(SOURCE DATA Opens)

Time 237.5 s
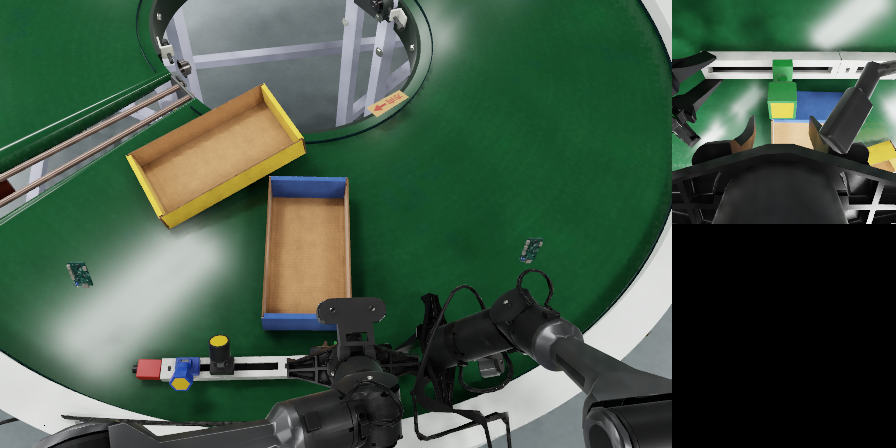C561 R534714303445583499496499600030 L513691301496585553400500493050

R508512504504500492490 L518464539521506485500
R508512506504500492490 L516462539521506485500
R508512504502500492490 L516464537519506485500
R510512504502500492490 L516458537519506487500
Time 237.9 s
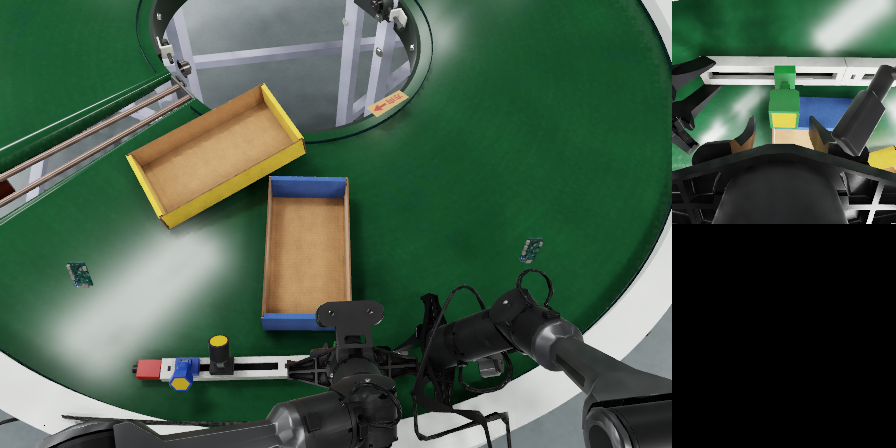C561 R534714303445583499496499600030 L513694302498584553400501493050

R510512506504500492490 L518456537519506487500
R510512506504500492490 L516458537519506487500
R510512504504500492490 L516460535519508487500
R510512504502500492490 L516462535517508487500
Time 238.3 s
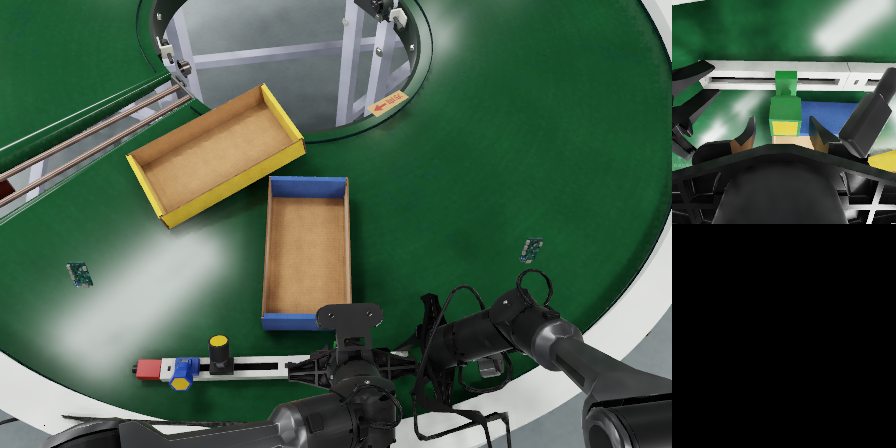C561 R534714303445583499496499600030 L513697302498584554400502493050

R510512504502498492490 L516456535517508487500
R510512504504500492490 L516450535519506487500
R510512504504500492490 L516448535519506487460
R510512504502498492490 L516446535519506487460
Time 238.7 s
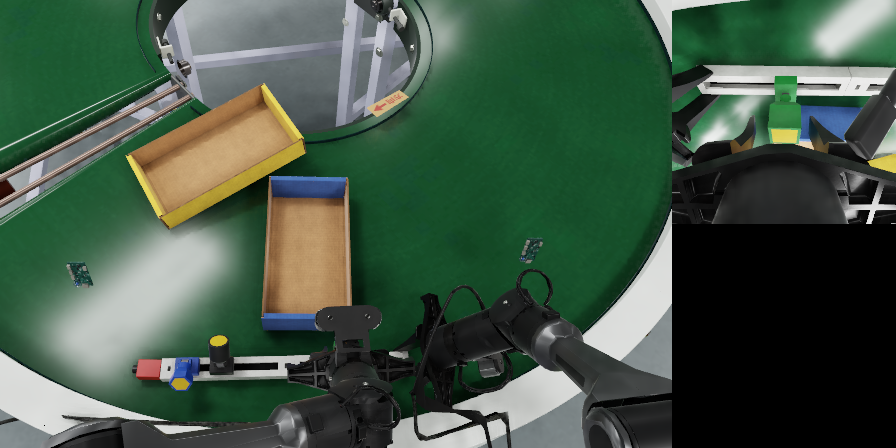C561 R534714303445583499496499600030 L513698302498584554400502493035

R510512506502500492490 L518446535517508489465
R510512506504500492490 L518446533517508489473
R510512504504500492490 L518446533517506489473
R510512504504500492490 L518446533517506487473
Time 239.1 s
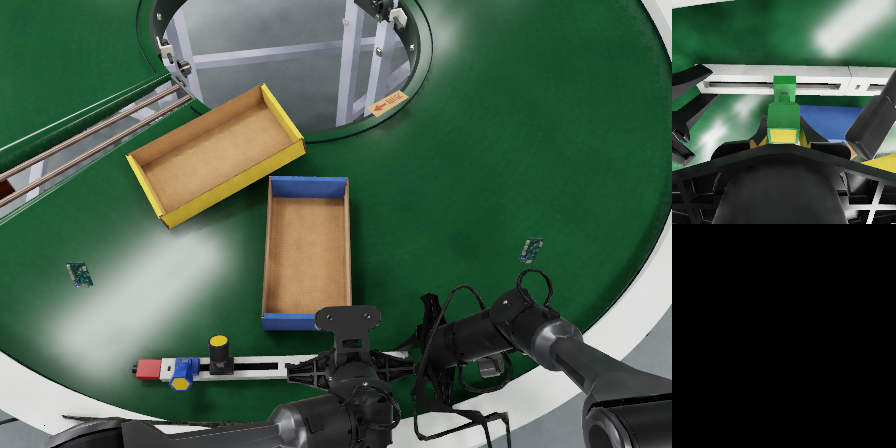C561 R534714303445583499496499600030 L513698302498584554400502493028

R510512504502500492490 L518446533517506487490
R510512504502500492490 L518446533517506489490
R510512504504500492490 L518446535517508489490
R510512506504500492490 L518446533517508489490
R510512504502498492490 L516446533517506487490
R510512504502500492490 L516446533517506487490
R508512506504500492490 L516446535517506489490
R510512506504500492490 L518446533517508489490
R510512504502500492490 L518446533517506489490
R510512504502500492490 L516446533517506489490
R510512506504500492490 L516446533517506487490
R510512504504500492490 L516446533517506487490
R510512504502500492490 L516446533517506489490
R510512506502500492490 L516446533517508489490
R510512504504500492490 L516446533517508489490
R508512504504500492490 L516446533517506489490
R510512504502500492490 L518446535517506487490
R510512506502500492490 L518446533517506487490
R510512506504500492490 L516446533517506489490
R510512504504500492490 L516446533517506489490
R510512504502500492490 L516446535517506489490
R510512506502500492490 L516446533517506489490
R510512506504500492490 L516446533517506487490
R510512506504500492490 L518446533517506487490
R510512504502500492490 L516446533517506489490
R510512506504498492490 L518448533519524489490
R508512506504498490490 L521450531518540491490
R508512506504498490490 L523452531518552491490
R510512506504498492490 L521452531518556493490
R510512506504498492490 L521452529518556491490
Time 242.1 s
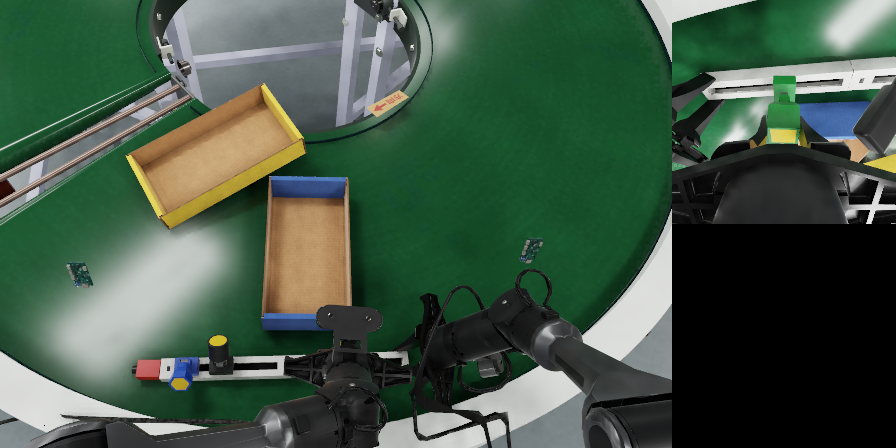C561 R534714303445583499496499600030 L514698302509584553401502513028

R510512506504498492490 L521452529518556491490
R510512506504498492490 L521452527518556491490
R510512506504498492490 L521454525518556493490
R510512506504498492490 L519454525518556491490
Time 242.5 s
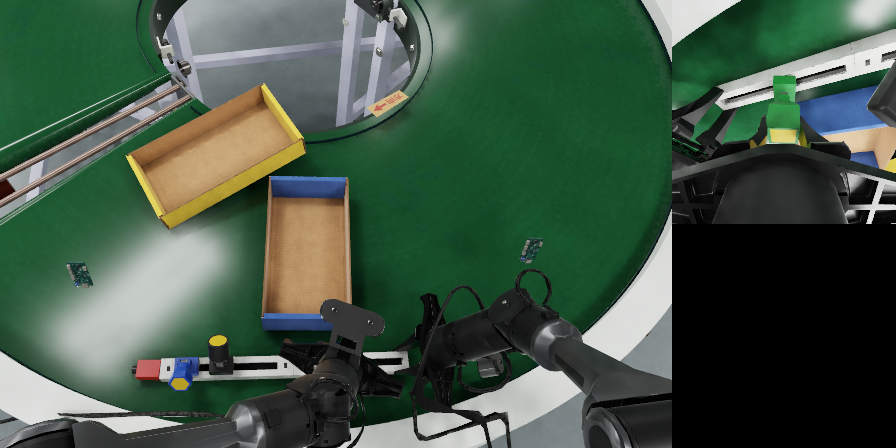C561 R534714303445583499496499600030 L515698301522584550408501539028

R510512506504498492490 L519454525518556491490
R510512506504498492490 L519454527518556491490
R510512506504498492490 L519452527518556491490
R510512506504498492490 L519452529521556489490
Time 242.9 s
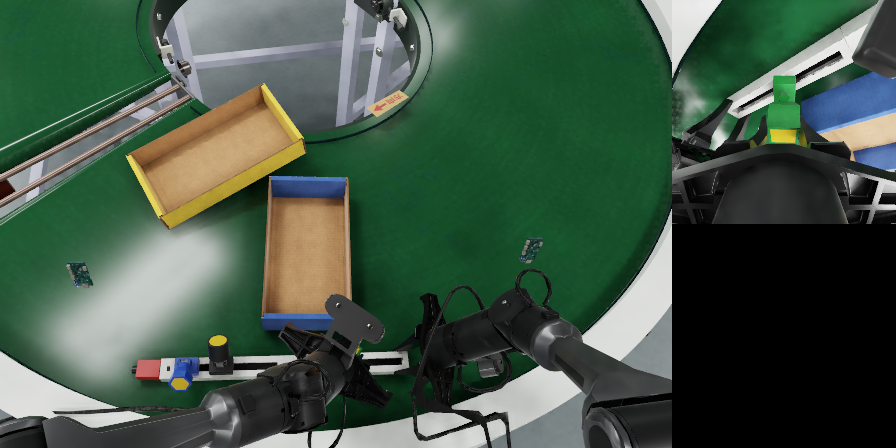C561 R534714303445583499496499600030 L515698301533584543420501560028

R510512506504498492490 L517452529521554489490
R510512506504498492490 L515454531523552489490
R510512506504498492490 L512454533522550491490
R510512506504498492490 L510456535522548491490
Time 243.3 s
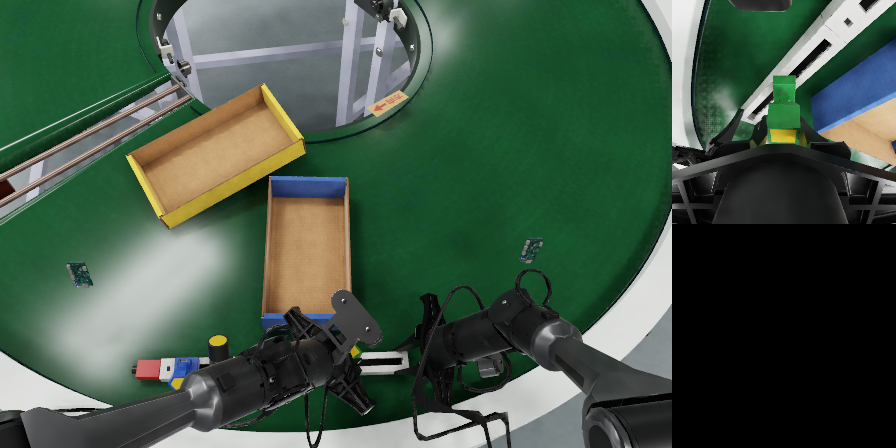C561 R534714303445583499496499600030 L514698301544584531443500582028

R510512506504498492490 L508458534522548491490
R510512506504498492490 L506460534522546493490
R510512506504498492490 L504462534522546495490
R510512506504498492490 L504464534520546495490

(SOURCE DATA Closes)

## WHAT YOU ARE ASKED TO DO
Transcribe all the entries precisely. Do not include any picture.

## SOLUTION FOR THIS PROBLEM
Time 237.5 s
C561 R534714303445583499496499600030 L513691301496585553400500493050

R508512504504500492490 L518464539521506485500
R508512506504500492490 L516462539521506485500
R508512504502500492490 L516464537519506485500
R510512504502500492490 L516458537519506487500
Time 237.9 s
C561 R534714303445583499496499600030 L513694302498584553400501493050

R510512506504500492490 L518456537519506487500
R510512506504500492490 L516458537519506487500
R510512504504500492490 L516460535519508487500
R510512504502500492490 L516462535517508487500
Time 238.3 s
C561 R534714303445583499496499600030 L513697302498584554400502493050

R510512504502498492490 L516456535517508487500
R510512504504500492490 L516450535519506487500
R510512504504500492490 L516448535519506487460
R510512504502498492490 L516446535519506487460
Time 238.7 s
C561 R534714303445583499496499600030 L513698302498584554400502493035

R510512506502500492490 L518446535517508489465
R510512506504500492490 L518446533517508489473
R510512504504500492490 L518446533517506489473
R510512504504500492490 L518446533517506487473
Time 239.1 s
C561 R534714303445583499496499600030 L513698302498584554400502493028

R510512504502500492490 L518446533517506487490
R510512504502500492490 L518446533517506489490
R510512504504500492490 L518446535517508489490
R510512506504500492490 L518446533517508489490
R510512504502498492490 L516446533517506487490
R510512504502500492490 L516446533517506487490
R508512506504500492490 L516446535517506489490
R510512506504500492490 L518446533517508489490
R510512504502500492490 L518446533517506489490
R510512504502500492490 L516446533517506489490
R510512506504500492490 L516446533517506487490
R510512504504500492490 L516446533517506487490
R510512504502500492490 L516446533517506489490
R510512506502500492490 L516446533517508489490
R510512504504500492490 L516446533517508489490
R508512504504500492490 L516446533517506489490
R510512504502500492490 L518446535517506487490
R510512506502500492490 L518446533517506487490
R510512506504500492490 L516446533517506489490
R510512504504500492490 L516446533517506489490
R510512504502500492490 L516446535517506489490
R510512506502500492490 L516446533517506489490
R510512506504500492490 L516446533517506487490
R510512506504500492490 L518446533517506487490
R510512504502500492490 L516446533517506489490
R510512506504498492490 L518448533519524489490
R508512506504498490490 L521450531518540491490
R508512506504498490490 L523452531518552491490
R510512506504498492490 L521452531518556493490
R510512506504498492490 L521452529518556491490
Time 242.1 s
C561 R534714303445583499496499600030 L514698302509584553401502513028

R510512506504498492490 L521452529518556491490
R510512506504498492490 L521452527518556491490
R510512506504498492490 L521454525518556493490
R510512506504498492490 L519454525518556491490
Time 242.5 s
C561 R534714303445583499496499600030 L515698301522584550408501539028

R510512506504498492490 L519454525518556491490
R510512506504498492490 L519454527518556491490
R510512506504498492490 L519452527518556491490
R510512506504498492490 L519452529521556489490
Time 242.9 s
C561 R534714303445583499496499600030 L515698301533584543420501560028

R510512506504498492490 L517452529521554489490
R510512506504498492490 L515454531523552489490
R510512506504498492490 L512454533522550491490
R510512506504498492490 L510456535522548491490
Time 243.3 s
C561 R534714303445583499496499600030 L514698301544584531443500582028

R510512506504498492490 L508458534522548491490
R510512506504498492490 L506460534522546493490
R510512506504498492490 L504462534522546495490
R510512506504498492490 L504464534520546495490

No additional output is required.